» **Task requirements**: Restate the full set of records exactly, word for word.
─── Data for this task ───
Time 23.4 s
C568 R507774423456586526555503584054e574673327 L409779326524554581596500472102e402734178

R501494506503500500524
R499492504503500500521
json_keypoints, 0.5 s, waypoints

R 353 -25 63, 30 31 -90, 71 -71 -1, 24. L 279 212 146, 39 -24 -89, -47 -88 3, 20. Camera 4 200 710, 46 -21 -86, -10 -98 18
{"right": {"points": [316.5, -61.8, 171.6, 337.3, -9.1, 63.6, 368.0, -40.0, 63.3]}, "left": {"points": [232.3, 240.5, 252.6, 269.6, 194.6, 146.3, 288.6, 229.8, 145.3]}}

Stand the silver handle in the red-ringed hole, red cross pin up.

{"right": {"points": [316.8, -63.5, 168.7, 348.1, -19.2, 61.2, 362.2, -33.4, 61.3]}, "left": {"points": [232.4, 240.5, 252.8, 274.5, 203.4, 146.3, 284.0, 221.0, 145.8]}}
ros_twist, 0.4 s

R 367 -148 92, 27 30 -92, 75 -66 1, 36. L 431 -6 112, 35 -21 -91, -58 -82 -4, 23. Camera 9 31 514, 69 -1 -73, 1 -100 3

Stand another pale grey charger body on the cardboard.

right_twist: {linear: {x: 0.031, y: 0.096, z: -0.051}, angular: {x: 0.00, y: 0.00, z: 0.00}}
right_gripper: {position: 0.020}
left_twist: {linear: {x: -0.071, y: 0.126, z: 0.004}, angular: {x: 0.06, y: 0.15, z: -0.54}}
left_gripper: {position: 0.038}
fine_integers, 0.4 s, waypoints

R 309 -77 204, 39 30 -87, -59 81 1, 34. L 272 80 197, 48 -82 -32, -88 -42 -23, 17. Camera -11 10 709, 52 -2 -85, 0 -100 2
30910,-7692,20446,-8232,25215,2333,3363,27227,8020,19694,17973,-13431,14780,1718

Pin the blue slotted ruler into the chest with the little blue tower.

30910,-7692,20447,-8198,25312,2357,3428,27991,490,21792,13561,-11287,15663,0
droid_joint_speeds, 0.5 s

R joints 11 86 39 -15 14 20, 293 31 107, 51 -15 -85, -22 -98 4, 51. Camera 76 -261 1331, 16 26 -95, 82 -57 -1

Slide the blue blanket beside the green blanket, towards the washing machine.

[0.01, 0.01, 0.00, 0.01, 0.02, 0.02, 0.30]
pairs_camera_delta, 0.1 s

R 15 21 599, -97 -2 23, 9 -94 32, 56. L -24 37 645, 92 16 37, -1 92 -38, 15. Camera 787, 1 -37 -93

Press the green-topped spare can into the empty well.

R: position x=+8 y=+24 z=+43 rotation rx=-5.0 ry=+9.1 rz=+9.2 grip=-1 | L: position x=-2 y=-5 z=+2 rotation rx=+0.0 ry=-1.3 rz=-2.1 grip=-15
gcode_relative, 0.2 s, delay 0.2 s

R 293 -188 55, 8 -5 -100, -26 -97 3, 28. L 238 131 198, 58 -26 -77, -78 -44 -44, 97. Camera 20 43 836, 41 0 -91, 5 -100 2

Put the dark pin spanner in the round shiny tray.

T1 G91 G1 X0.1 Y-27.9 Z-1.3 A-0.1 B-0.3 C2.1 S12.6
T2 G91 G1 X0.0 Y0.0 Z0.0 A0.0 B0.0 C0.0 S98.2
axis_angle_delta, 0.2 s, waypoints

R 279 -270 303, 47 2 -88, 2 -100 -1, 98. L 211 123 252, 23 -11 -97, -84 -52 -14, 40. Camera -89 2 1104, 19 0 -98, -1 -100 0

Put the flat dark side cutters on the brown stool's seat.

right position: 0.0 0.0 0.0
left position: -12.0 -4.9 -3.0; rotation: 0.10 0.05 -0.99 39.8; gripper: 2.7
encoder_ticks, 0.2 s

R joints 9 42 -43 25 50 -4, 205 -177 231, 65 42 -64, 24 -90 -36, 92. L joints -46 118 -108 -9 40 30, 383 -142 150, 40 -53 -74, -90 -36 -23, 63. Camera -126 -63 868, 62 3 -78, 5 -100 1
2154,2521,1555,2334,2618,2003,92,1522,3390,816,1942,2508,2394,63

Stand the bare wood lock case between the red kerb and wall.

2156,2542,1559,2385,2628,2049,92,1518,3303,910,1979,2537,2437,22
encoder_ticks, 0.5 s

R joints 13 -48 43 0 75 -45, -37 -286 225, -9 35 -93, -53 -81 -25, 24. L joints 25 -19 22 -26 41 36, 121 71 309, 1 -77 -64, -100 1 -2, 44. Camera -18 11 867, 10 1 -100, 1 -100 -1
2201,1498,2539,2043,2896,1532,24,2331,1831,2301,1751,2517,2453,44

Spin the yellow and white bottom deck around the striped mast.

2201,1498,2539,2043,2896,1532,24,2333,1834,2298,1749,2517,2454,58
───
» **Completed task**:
Time 23.4 s
C568 R507774423456586526555503584054e574673327 L409779326524554581596500472102e402734178

R501494506503500500524
R499492504503500500521
json_keypoints, 0.5 s, waypoints

R 353 -25 63, 30 31 -90, 71 -71 -1, 24. L 279 212 146, 39 -24 -89, -47 -88 3, 20. Camera 4 200 710, 46 -21 -86, -10 -98 18
{"right": {"points": [316.5, -61.8, 171.6, 337.3, -9.1, 63.6, 368.0, -40.0, 63.3]}, "left": {"points": [232.3, 240.5, 252.6, 269.6, 194.6, 146.3, 288.6, 229.8, 145.3]}}

Stand the silver handle in the red-ringed hole, red cross pin up.

{"right": {"points": [316.8, -63.5, 168.7, 348.1, -19.2, 61.2, 362.2, -33.4, 61.3]}, "left": {"points": [232.4, 240.5, 252.8, 274.5, 203.4, 146.3, 284.0, 221.0, 145.8]}}
ros_twist, 0.4 s

R 367 -148 92, 27 30 -92, 75 -66 1, 36. L 431 -6 112, 35 -21 -91, -58 -82 -4, 23. Camera 9 31 514, 69 -1 -73, 1 -100 3

Stand another pale grey charger body on the cardboard.

right_twist: {linear: {x: 0.031, y: 0.096, z: -0.051}, angular: {x: 0.00, y: 0.00, z: 0.00}}
right_gripper: {position: 0.020}
left_twist: {linear: {x: -0.071, y: 0.126, z: 0.004}, angular: {x: 0.06, y: 0.15, z: -0.54}}
left_gripper: {position: 0.038}
fine_integers, 0.4 s, waypoints

R 309 -77 204, 39 30 -87, -59 81 1, 34. L 272 80 197, 48 -82 -32, -88 -42 -23, 17. Camera -11 10 709, 52 -2 -85, 0 -100 2
30910,-7692,20446,-8232,25215,2333,3363,27227,8020,19694,17973,-13431,14780,1718

Pin the blue slotted ruler into the chest with the little blue tower.

30910,-7692,20447,-8198,25312,2357,3428,27991,490,21792,13561,-11287,15663,0
droid_joint_speeds, 0.5 s

R joints 11 86 39 -15 14 20, 293 31 107, 51 -15 -85, -22 -98 4, 51. Camera 76 -261 1331, 16 26 -95, 82 -57 -1

Slide the blue blanket beside the green blanket, towards the washing machine.

[0.01, 0.01, 0.00, 0.01, 0.02, 0.02, 0.30]
pairs_camera_delta, 0.1 s

R 15 21 599, -97 -2 23, 9 -94 32, 56. L -24 37 645, 92 16 37, -1 92 -38, 15. Camera 787, 1 -37 -93

Press the green-topped spare can into the empty well.

R: position x=+8 y=+24 z=+43 rotation rx=-5.0 ry=+9.1 rz=+9.2 grip=-1 | L: position x=-2 y=-5 z=+2 rotation rx=+0.0 ry=-1.3 rz=-2.1 grip=-15
gcode_relative, 0.2 s, delay 0.2 s

R 293 -188 55, 8 -5 -100, -26 -97 3, 28. L 238 131 198, 58 -26 -77, -78 -44 -44, 97. Camera 20 43 836, 41 0 -91, 5 -100 2

Put the dark pin spanner in the round shiny tray.

T1 G91 G1 X0.1 Y-27.9 Z-1.3 A-0.1 B-0.3 C2.1 S12.6
T2 G91 G1 X0.0 Y0.0 Z0.0 A0.0 B0.0 C0.0 S98.2
axis_angle_delta, 0.2 s, waypoints

R 279 -270 303, 47 2 -88, 2 -100 -1, 98. L 211 123 252, 23 -11 -97, -84 -52 -14, 40. Camera -89 2 1104, 19 0 -98, -1 -100 0

Put the flat dark side cutters on the brown stool's seat.

right position: 0.0 0.0 0.0
left position: -12.0 -4.9 -3.0; rotation: 0.10 0.05 -0.99 39.8; gripper: 2.7
encoder_ticks, 0.2 s

R joints 9 42 -43 25 50 -4, 205 -177 231, 65 42 -64, 24 -90 -36, 92. L joints -46 118 -108 -9 40 30, 383 -142 150, 40 -53 -74, -90 -36 -23, 63. Camera -126 -63 868, 62 3 -78, 5 -100 1
2154,2521,1555,2334,2618,2003,92,1522,3390,816,1942,2508,2394,63

Stand the bare wood lock case between the red kerb and wall.

2156,2542,1559,2385,2628,2049,92,1518,3303,910,1979,2537,2437,22
encoder_ticks, 0.5 s

R joints 13 -48 43 0 75 -45, -37 -286 225, -9 35 -93, -53 -81 -25, 24. L joints 25 -19 22 -26 41 36, 121 71 309, 1 -77 -64, -100 1 -2, 44. Camera -18 11 867, 10 1 -100, 1 -100 -1
2201,1498,2539,2043,2896,1532,24,2331,1831,2301,1751,2517,2453,44

Spin the yellow and white bottom deck around the striped mast.

2201,1498,2539,2043,2896,1532,24,2333,1834,2298,1749,2517,2454,58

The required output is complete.